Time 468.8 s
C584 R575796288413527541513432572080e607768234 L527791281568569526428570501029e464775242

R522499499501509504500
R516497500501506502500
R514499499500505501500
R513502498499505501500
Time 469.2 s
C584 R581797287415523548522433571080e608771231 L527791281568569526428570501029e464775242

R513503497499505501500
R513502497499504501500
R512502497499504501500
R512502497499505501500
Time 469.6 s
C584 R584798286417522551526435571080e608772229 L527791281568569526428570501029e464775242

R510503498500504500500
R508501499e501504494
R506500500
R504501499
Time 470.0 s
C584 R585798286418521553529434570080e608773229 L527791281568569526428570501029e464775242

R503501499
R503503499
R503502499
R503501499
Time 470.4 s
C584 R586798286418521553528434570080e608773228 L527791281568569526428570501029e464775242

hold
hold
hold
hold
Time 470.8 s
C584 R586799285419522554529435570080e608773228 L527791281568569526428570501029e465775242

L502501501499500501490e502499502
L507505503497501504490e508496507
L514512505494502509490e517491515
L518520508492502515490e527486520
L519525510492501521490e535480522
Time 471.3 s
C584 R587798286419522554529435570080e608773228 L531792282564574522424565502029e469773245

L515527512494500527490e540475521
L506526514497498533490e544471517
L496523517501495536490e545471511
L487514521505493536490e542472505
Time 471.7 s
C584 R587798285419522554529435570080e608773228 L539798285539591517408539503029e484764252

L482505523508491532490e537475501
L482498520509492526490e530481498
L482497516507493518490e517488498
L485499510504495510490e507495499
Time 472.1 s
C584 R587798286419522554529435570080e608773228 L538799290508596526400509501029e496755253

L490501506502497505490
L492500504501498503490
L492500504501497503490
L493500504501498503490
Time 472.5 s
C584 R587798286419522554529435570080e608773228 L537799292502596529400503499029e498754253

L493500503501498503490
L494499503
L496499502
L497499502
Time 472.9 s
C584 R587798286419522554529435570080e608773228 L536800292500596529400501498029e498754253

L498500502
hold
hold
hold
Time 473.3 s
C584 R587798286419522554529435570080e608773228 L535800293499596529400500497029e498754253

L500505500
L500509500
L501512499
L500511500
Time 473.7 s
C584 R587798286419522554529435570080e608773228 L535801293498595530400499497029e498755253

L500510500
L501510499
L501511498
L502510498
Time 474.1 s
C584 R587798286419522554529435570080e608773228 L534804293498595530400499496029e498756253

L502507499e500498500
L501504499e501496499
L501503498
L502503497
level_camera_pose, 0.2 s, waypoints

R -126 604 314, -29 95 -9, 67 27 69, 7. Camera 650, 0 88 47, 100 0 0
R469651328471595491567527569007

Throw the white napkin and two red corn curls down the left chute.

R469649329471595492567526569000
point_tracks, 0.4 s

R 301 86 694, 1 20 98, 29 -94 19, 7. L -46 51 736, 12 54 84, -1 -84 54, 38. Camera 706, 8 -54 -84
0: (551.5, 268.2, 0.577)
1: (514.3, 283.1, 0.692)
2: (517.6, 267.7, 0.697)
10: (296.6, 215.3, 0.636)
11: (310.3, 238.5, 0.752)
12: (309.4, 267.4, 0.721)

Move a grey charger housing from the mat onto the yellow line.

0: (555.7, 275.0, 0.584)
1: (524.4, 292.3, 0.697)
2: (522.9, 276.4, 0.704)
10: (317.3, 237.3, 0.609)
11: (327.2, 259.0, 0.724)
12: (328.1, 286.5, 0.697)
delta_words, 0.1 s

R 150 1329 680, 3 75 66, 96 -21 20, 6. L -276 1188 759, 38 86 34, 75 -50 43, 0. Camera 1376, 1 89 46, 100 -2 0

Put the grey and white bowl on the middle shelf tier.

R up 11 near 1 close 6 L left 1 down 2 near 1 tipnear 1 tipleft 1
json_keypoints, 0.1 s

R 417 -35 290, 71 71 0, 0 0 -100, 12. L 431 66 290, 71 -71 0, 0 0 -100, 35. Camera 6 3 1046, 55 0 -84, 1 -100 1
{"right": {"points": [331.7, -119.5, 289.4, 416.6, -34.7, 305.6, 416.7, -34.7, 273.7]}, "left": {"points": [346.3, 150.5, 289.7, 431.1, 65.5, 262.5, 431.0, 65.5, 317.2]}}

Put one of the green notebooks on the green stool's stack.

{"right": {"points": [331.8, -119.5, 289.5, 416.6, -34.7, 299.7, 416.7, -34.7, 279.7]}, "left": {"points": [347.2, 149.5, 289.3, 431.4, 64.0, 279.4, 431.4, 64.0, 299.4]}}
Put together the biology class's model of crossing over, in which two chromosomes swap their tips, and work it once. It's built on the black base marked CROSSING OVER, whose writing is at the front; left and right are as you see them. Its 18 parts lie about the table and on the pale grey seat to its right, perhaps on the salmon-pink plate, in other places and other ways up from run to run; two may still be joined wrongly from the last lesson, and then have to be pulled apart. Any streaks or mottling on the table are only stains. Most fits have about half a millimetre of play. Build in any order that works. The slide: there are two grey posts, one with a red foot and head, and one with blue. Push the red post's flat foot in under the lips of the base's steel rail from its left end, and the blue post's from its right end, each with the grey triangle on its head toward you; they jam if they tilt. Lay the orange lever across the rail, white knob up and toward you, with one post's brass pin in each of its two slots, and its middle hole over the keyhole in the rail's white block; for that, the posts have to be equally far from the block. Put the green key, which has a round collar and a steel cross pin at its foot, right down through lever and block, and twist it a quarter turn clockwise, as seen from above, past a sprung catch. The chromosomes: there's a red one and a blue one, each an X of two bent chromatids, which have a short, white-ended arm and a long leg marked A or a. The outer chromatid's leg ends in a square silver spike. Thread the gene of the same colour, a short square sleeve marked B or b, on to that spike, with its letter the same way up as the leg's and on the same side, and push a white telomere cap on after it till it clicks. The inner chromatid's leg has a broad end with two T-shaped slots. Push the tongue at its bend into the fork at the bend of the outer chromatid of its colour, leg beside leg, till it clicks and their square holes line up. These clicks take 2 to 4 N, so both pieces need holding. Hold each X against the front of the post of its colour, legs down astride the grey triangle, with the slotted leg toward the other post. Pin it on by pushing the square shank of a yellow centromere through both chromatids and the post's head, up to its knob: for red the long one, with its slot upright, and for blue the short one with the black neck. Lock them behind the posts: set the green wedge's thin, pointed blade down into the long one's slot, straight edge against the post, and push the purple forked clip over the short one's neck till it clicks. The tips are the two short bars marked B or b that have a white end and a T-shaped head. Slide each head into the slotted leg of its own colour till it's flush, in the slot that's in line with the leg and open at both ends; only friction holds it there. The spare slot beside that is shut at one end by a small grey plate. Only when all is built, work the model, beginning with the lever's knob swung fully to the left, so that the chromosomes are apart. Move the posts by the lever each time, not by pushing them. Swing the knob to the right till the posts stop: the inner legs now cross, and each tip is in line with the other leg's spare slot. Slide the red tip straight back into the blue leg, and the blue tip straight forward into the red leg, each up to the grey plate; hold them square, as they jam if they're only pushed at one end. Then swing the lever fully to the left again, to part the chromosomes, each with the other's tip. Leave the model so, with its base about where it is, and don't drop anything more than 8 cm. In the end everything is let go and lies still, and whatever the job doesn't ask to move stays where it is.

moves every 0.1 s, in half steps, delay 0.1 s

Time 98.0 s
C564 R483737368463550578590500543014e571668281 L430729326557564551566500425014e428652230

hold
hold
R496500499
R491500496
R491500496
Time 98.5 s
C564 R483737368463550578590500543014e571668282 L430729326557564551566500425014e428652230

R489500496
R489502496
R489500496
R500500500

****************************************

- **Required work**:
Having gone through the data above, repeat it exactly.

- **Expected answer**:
Time 468.8 s
C584 R575796288413527541513432572080e607768234 L527791281568569526428570501029e464775242

R522499499501509504500
R516497500501506502500
R514499499500505501500
R513502498499505501500
Time 469.2 s
C584 R581797287415523548522433571080e608771231 L527791281568569526428570501029e464775242

R513503497499505501500
R513502497499504501500
R512502497499504501500
R512502497499505501500
Time 469.6 s
C584 R584798286417522551526435571080e608772229 L527791281568569526428570501029e464775242

R510503498500504500500
R508501499e501504494
R506500500
R504501499
Time 470.0 s
C584 R585798286418521553529434570080e608773229 L527791281568569526428570501029e464775242

R503501499
R503503499
R503502499
R503501499
Time 470.4 s
C584 R586798286418521553528434570080e608773228 L527791281568569526428570501029e464775242

hold
hold
hold
hold
Time 470.8 s
C584 R586799285419522554529435570080e608773228 L527791281568569526428570501029e465775242

L502501501499500501490e502499502
L507505503497501504490e508496507
L514512505494502509490e517491515
L518520508492502515490e527486520
L519525510492501521490e535480522
Time 471.3 s
C584 R587798286419522554529435570080e608773228 L531792282564574522424565502029e469773245

L515527512494500527490e540475521
L506526514497498533490e544471517
L496523517501495536490e545471511
L487514521505493536490e542472505
Time 471.7 s
C584 R587798285419522554529435570080e608773228 L539798285539591517408539503029e484764252

L482505523508491532490e537475501
L482498520509492526490e530481498
L482497516507493518490e517488498
L485499510504495510490e507495499
Time 472.1 s
C584 R587798286419522554529435570080e608773228 L538799290508596526400509501029e496755253

L490501506502497505490
L492500504501498503490
L492500504501497503490
L493500504501498503490
Time 472.5 s
C584 R587798286419522554529435570080e608773228 L537799292502596529400503499029e498754253

L493500503501498503490
L494499503
L496499502
L497499502
Time 472.9 s
C584 R587798286419522554529435570080e608773228 L536800292500596529400501498029e498754253

L498500502
hold
hold
hold
Time 473.3 s
C584 R587798286419522554529435570080e608773228 L535800293499596529400500497029e498754253

L500505500
L500509500
L501512499
L500511500
Time 473.7 s
C584 R587798286419522554529435570080e608773228 L535801293498595530400499497029e498755253

L500510500
L501510499
L501511498
L502510498
Time 474.1 s
C584 R587798286419522554529435570080e608773228 L534804293498595530400499496029e498756253

L502507499e500498500
L501504499e501496499
L501503498
L502503497
level_camera_pose, 0.2 s, waypoints

R -126 604 314, -29 95 -9, 67 27 69, 7. Camera 650, 0 88 47, 100 0 0
R469651328471595491567527569007

Throw the white napkin and two red corn curls down the left chute.

R469649329471595492567526569000
point_tracks, 0.4 s

R 301 86 694, 1 20 98, 29 -94 19, 7. L -46 51 736, 12 54 84, -1 -84 54, 38. Camera 706, 8 -54 -84
0: (551.5, 268.2, 0.577)
1: (514.3, 283.1, 0.692)
2: (517.6, 267.7, 0.697)
10: (296.6, 215.3, 0.636)
11: (310.3, 238.5, 0.752)
12: (309.4, 267.4, 0.721)

Move a grey charger housing from the mat onto the yellow line.

0: (555.7, 275.0, 0.584)
1: (524.4, 292.3, 0.697)
2: (522.9, 276.4, 0.704)
10: (317.3, 237.3, 0.609)
11: (327.2, 259.0, 0.724)
12: (328.1, 286.5, 0.697)
delta_words, 0.1 s

R 150 1329 680, 3 75 66, 96 -21 20, 6. L -276 1188 759, 38 86 34, 75 -50 43, 0. Camera 1376, 1 89 46, 100 -2 0

Put the grey and white bowl on the middle shelf tier.

R up 11 near 1 close 6 L left 1 down 2 near 1 tipnear 1 tipleft 1
json_keypoints, 0.1 s

R 417 -35 290, 71 71 0, 0 0 -100, 12. L 431 66 290, 71 -71 0, 0 0 -100, 35. Camera 6 3 1046, 55 0 -84, 1 -100 1
{"right": {"points": [331.7, -119.5, 289.4, 416.6, -34.7, 305.6, 416.7, -34.7, 273.7]}, "left": {"points": [346.3, 150.5, 289.7, 431.1, 65.5, 262.5, 431.0, 65.5, 317.2]}}

Put one of the green notebooks on the green stool's stack.

{"right": {"points": [331.8, -119.5, 289.5, 416.6, -34.7, 299.7, 416.7, -34.7, 279.7]}, "left": {"points": [347.2, 149.5, 289.3, 431.4, 64.0, 279.4, 431.4, 64.0, 299.4]}}
Put together the biology class's model of crossing over, in which two chromosomes swap their tips, and work it once. It's built on the black base marked CROSSING OVER, whose writing is at the front; left and right are as you see them. Its 18 parts lie about the table and on the pale grey seat to its right, perhaps on the salmon-pink plate, in other places and other ways up from run to run; two may still be joined wrongly from the last lesson, and then have to be pulled apart. Any streaks or mottling on the table are only stains. Most fits have about half a millimetre of play. Build in any order that works. The slide: there are two grey posts, one with a red foot and head, and one with blue. Push the red post's flat foot in under the lips of the base's steel rail from its left end, and the blue post's from its right end, each with the grey triangle on its head toward you; they jam if they tilt. Lay the orange lever across the rail, white knob up and toward you, with one post's brass pin in each of its two slots, and its middle hole over the keyhole in the rail's white block; for that, the posts have to be equally far from the block. Put the green key, which has a round collar and a steel cross pin at its foot, right down through lever and block, and twist it a quarter turn clockwise, as seen from above, past a sprung catch. The chromosomes: there's a red one and a blue one, each an X of two bent chromatids, which have a short, white-ended arm and a long leg marked A or a. The outer chromatid's leg ends in a square silver spike. Thread the gene of the same colour, a short square sleeve marked B or b, on to that spike, with its letter the same way up as the leg's and on the same side, and push a white telomere cap on after it till it clicks. The inner chromatid's leg has a broad end with two T-shaped slots. Push the tongue at its bend into the fork at the bend of the outer chromatid of its colour, leg beside leg, till it clicks and their square holes line up. These clicks take 2 to 4 N, so both pieces need holding. Hold each X against the front of the post of its colour, legs down astride the grey triangle, with the slotted leg toward the other post. Pin it on by pushing the square shank of a yellow centromere through both chromatids and the post's head, up to its knob: for red the long one, with its slot upright, and for blue the short one with the black neck. Lock them behind the posts: set the green wedge's thin, pointed blade down into the long one's slot, straight edge against the post, and push the purple forked clip over the short one's neck till it clicks. The tips are the two short bars marked B or b that have a white end and a T-shaped head. Slide each head into the slotted leg of its own colour till it's flush, in the slot that's in line with the leg and open at both ends; only friction holds it there. The spare slot beside that is shut at one end by a small grey plate. Only when all is built, work the model, beginning with the lever's knob swung fully to the left, so that the chromosomes are apart. Move the posts by the lever each time, not by pushing them. Swing the knob to the right till the posts stop: the inner legs now cross, and each tip is in line with the other leg's spare slot. Slide the red tip straight back into the blue leg, and the blue tip straight forward into the red leg, each up to the grey plate; hold them square, as they jam if they're only pushed at one end. Then swing the lever fully to the left again, to part the chromosomes, each with the other's tip. Leave the model so, with its base about where it is, and don't drop anything more than 8 cm. In the end everything is let go and lies still, and whatever the job doesn't ask to move stays where it is.

moves every 0.1 s, in half steps, delay 0.1 s

Time 98.0 s
C564 R483737368463550578590500543014e571668281 L430729326557564551566500425014e428652230

hold
hold
R496500499
R491500496
R491500496
Time 98.5 s
C564 R483737368463550578590500543014e571668282 L430729326557564551566500425014e428652230

R489500496
R489502496
R489500496
R500500500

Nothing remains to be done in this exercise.